ClariS、daoko、ラブサマちゃん...... 10代の女性ミュージシャンが増えている背景とは?

ラブリーサマーちゃん

 そして、このシーンの中でも天才との呼び声が高いのが、ラブリーサマーちゃん。浮遊感あふれるサウンドで人気の宅録系アーティストだ。インパクトありすぎな名前ではあるが、実のおじいさんが『見上げてごらん夜の星を』などで知られる作曲家・いずみたくという音楽一家に生まれたサラブレッド。現在では音楽家の芳川よしのとともにクラウドファンディングによってCD制作を行ったり、今年4月からはFor Tracy Hydeというバンドのボーカルに就任したりと多岐にわたって活躍中だ。(※現在、ラブリーサマーちゃんは19歳になっています)

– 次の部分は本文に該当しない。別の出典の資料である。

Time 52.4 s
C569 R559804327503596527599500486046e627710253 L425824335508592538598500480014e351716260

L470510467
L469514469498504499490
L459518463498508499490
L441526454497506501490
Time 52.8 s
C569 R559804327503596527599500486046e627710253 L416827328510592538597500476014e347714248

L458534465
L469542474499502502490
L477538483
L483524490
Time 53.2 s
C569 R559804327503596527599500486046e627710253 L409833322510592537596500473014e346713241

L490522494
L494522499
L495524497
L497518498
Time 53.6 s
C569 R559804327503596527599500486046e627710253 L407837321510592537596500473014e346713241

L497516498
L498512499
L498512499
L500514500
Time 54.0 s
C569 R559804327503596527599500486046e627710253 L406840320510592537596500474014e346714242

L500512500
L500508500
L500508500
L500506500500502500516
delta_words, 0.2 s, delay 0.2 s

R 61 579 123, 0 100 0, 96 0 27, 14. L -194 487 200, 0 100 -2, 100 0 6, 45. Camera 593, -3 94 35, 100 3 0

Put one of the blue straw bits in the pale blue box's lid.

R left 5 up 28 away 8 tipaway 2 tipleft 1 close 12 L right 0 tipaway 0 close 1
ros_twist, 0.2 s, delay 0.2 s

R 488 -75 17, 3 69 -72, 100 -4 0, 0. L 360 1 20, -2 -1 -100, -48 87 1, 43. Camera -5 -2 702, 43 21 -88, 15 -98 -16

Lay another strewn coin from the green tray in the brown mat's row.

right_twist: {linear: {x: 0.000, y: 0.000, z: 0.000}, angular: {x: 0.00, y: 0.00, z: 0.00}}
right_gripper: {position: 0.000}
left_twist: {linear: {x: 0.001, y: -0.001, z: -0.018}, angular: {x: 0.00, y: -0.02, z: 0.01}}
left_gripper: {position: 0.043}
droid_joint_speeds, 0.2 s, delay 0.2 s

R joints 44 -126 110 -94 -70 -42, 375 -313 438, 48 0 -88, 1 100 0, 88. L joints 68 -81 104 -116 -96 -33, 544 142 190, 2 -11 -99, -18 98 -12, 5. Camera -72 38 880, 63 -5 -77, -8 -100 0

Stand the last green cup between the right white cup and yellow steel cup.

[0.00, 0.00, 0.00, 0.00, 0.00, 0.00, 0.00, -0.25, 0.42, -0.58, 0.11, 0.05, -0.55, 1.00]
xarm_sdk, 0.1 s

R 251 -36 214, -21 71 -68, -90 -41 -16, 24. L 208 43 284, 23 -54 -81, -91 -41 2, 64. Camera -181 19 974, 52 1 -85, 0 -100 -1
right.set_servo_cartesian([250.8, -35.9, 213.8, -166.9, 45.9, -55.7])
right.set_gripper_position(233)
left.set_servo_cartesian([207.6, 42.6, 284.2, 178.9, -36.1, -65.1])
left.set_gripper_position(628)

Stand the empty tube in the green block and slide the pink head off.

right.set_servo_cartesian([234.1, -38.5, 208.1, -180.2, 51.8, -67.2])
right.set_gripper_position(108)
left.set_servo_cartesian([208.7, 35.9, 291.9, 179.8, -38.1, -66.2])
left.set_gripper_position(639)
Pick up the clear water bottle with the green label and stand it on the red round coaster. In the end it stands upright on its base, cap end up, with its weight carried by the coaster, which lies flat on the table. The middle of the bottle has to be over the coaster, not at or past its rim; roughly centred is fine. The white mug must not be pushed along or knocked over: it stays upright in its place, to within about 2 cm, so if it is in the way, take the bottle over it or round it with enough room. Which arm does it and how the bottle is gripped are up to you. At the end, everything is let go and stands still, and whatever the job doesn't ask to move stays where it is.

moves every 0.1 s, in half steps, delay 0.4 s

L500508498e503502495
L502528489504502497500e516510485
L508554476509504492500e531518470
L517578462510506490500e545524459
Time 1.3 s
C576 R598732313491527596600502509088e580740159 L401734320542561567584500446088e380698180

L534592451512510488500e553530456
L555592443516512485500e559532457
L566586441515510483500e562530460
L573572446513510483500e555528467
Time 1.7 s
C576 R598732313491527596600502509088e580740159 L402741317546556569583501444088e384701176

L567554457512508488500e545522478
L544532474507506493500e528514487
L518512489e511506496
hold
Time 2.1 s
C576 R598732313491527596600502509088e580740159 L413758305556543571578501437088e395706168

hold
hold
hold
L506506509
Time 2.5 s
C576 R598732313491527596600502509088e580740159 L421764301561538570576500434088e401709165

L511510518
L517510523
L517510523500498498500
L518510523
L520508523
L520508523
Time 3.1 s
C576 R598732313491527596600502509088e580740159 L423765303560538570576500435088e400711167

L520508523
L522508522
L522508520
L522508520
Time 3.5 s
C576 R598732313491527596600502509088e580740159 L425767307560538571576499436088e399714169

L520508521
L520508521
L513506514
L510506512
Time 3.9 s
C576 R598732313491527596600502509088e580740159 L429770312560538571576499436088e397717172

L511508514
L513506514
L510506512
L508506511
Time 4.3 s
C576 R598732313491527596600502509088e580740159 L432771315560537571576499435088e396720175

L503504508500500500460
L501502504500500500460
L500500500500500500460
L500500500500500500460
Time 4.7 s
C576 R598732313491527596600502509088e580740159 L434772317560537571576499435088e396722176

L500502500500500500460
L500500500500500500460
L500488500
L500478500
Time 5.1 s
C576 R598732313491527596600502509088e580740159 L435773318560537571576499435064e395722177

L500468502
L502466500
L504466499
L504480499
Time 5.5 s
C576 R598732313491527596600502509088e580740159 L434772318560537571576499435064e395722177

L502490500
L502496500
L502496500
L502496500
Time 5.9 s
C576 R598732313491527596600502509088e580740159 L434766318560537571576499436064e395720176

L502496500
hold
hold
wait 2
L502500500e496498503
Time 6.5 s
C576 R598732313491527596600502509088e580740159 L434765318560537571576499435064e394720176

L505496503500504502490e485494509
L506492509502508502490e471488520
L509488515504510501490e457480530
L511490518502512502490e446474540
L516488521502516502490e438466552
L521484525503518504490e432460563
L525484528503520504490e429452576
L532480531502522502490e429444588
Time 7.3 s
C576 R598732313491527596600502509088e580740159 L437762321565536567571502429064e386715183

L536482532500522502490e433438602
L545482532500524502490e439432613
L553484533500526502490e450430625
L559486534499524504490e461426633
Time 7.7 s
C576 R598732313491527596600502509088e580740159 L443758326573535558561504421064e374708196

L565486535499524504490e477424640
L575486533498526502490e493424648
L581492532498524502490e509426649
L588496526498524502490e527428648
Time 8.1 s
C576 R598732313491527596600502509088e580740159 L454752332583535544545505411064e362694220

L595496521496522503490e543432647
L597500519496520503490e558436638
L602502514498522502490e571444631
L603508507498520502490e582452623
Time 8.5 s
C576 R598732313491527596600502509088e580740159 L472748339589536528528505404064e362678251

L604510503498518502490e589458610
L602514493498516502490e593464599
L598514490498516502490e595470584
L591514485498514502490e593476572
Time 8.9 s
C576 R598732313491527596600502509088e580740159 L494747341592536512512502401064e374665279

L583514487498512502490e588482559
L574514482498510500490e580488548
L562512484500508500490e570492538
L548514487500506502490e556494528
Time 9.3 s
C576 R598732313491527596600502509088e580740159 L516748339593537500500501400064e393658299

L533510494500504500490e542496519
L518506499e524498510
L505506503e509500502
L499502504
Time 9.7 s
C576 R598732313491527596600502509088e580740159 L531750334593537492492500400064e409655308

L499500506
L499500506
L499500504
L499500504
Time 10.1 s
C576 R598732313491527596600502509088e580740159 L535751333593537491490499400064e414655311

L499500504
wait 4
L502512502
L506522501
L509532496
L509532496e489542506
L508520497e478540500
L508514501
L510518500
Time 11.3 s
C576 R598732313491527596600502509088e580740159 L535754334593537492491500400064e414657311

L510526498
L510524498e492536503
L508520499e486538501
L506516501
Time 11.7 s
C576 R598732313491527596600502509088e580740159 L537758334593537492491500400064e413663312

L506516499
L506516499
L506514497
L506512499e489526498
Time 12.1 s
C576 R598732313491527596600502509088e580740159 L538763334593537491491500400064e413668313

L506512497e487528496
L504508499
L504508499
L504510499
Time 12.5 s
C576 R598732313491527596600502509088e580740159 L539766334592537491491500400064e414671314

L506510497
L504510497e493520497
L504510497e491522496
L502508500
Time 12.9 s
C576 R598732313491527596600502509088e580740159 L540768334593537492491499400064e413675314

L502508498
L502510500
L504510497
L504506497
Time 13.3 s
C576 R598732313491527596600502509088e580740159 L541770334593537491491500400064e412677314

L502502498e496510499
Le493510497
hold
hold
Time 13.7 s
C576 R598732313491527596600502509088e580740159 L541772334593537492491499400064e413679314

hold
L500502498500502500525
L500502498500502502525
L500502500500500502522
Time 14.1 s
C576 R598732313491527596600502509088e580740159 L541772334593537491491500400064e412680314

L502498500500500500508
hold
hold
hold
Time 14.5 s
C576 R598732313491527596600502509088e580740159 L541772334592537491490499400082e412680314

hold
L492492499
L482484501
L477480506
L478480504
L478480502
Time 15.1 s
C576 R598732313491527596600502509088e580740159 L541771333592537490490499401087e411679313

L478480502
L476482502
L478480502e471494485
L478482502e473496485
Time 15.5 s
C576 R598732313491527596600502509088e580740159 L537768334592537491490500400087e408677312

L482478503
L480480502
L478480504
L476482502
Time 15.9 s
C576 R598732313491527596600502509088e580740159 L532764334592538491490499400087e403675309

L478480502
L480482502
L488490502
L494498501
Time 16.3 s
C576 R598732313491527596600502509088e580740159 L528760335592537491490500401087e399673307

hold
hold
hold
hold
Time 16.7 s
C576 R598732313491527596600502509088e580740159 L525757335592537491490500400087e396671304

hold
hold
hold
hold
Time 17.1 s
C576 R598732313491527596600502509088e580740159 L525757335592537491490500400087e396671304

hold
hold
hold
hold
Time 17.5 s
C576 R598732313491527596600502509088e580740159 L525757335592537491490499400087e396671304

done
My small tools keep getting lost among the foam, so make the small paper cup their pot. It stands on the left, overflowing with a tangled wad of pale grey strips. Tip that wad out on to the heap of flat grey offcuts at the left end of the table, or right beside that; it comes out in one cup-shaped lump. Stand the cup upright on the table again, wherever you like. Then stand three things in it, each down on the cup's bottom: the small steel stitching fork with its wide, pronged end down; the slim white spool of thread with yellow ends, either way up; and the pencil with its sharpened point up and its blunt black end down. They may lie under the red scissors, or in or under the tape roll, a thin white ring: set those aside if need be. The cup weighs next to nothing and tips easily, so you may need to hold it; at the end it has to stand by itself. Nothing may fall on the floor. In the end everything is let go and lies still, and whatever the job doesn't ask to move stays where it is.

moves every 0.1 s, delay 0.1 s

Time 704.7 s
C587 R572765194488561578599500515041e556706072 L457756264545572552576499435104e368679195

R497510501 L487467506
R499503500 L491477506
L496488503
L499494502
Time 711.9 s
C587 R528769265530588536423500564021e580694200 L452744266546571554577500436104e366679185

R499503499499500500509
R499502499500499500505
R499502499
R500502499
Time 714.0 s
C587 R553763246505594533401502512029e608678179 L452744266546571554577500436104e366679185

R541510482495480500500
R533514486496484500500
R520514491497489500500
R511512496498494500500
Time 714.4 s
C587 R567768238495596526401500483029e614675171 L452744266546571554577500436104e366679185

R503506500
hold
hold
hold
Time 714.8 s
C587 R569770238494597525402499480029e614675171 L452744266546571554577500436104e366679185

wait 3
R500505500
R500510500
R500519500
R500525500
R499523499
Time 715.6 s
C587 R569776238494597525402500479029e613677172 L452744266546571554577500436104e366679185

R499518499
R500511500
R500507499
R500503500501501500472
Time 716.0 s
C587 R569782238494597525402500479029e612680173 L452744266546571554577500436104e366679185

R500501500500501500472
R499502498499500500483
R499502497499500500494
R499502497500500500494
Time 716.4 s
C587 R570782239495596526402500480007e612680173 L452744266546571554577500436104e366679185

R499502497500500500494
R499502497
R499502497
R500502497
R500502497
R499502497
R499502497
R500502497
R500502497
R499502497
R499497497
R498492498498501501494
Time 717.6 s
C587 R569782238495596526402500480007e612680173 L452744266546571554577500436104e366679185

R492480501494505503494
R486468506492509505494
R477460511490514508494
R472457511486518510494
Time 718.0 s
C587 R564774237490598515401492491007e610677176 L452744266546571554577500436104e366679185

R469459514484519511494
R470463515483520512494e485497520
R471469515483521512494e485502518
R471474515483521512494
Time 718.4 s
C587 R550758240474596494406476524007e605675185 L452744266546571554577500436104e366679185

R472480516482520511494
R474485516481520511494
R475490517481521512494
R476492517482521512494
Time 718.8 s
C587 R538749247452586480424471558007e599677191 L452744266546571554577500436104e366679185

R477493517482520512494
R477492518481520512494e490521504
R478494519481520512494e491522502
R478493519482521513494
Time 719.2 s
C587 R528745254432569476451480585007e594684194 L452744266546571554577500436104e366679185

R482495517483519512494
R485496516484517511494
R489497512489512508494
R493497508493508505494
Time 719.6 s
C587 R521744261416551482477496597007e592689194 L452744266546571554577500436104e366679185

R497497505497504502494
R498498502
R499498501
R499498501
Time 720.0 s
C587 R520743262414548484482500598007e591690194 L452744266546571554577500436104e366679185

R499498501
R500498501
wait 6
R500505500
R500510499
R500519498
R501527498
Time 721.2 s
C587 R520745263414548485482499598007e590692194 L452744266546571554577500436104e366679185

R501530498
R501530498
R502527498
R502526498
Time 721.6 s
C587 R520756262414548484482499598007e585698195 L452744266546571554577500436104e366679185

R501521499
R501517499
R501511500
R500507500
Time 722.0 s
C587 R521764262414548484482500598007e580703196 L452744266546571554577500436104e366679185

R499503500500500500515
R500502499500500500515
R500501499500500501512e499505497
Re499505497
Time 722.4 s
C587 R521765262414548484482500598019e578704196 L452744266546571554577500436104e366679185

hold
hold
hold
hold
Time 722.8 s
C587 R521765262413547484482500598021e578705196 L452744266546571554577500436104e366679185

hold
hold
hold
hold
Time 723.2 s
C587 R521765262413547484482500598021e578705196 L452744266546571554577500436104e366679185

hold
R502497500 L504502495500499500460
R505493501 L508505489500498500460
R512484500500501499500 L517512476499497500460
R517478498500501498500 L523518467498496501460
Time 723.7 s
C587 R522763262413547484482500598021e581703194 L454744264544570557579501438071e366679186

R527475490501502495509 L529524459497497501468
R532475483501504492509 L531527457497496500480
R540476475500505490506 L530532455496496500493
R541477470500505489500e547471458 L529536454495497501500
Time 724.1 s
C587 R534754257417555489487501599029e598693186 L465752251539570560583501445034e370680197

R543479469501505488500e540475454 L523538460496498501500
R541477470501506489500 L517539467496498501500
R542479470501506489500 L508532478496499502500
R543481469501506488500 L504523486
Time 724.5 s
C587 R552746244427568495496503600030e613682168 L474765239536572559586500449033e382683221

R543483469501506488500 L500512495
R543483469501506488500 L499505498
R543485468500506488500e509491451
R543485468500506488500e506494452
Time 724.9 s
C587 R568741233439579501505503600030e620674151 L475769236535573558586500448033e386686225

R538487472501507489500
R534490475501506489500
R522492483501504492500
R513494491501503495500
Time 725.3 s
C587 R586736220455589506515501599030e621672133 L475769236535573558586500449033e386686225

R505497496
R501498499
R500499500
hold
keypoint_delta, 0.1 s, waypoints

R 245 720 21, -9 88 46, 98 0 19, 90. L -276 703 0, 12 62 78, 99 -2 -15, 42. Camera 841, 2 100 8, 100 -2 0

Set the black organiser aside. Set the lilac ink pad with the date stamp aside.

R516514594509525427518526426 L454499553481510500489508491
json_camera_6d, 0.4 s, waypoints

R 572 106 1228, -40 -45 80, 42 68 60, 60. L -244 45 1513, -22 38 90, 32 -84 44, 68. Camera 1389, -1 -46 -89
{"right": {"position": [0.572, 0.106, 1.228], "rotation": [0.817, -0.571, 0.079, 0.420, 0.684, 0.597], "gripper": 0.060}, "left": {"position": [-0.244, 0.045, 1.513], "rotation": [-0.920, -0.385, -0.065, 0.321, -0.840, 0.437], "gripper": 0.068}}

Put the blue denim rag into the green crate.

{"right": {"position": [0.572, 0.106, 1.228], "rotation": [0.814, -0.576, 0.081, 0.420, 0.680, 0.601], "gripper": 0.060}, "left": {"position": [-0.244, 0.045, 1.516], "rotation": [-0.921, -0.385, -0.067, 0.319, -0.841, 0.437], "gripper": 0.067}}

ラブリーサマーちゃんと芳川よしの『moonlight』

 彼女たちに共通するのは、その出自にインターネットの存在が大きく関わっていること。そして、それによって幅広く注目される機会を得たことにある。しかし、それだけではなく、自己プロデュース能力に長けているところが最も大きいのではないだろうか。“10代の女の子である自分”という立ち位置に非常に意識的で、かつそれをきちんと自身の音楽に落とし込むことができる。これは、SNSを通じての自分発信が当たり前になったからこそ、若くして培われた能力なのだろう。この件に関してdaokoは、自身のブログで「自分が女の子だということも女子高生だということも全部ブランドだということを念頭に置きながら活動してます。女子高生に至っては期間限定なのでちょっと焦ります^!^」とコメントしている。おそらくこれはU-18のアーティストたちにとって共通の意識。その裏側には、自分たちをもてはやす大人への「おことわり」があり、また、自身の持つ世界観を誰にも邪魔されずに追求したいという欲求が隠されているように思える。

 日本では昔から“女子高生”とか“10代”という言葉の持つ破壊力が大きい。昨今のアイドルブームもまたしかりだ。若くて可愛らしいことは、それだけでひとつの偉大な才能なのである。自分の売り時を見極め、その流れを引き寄せることができる女の子たちのしたたかさ。そんなところにこそ、私たちはまんまと魅了されてしまうのだ。